Heartbreakers and healers: RNA rebels in cardio-oncology

Abstract

Cancer therapies save lives but often "break hearts" by damaging the cardiovascular system. As survival improves, therapy-induced cardiotoxicity has become a defining challenge of modern oncology. Recent discoveries reveal that long non-coding RNAs (lncRNAs), once dismissed as genomic noise, are the "RNA rebels" orchestrating cellular responses to cancer treatments. These molecules act as both heartbreakers and healers, amplifying or counteracting oxidative stress, mitochondrial dysfunction, apoptosis, and vascular injury. In anthracycline, radiation, and VEGF-targeted therapies, lncRNAs govern key processes that dictate whether cells succumb to damage or mount protective repair responses. Pro-injury lncRNAs exacerbate senescence and inflammation, while protective ones preserve mitochondrial homeostasis and limit cell death.
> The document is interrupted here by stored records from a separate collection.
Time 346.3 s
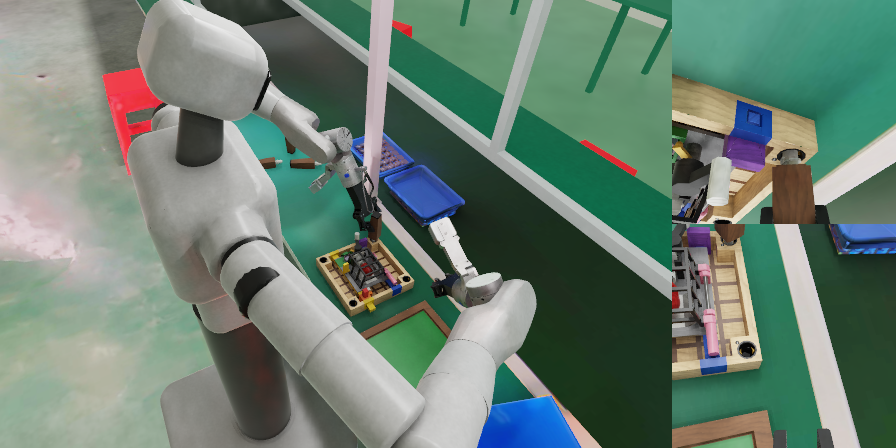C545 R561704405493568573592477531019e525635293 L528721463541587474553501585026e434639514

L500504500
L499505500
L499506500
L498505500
Beyond mechanistic insight, these molecules hold clinical promise as biomarkers and therapeutic targets, guiding RNA-based strategies to predict, prevent, and treat cardiotoxicity. Understanding how they blur the line between protection and harm may redefine how we safeguard the heart in the era of precision cardio oncology.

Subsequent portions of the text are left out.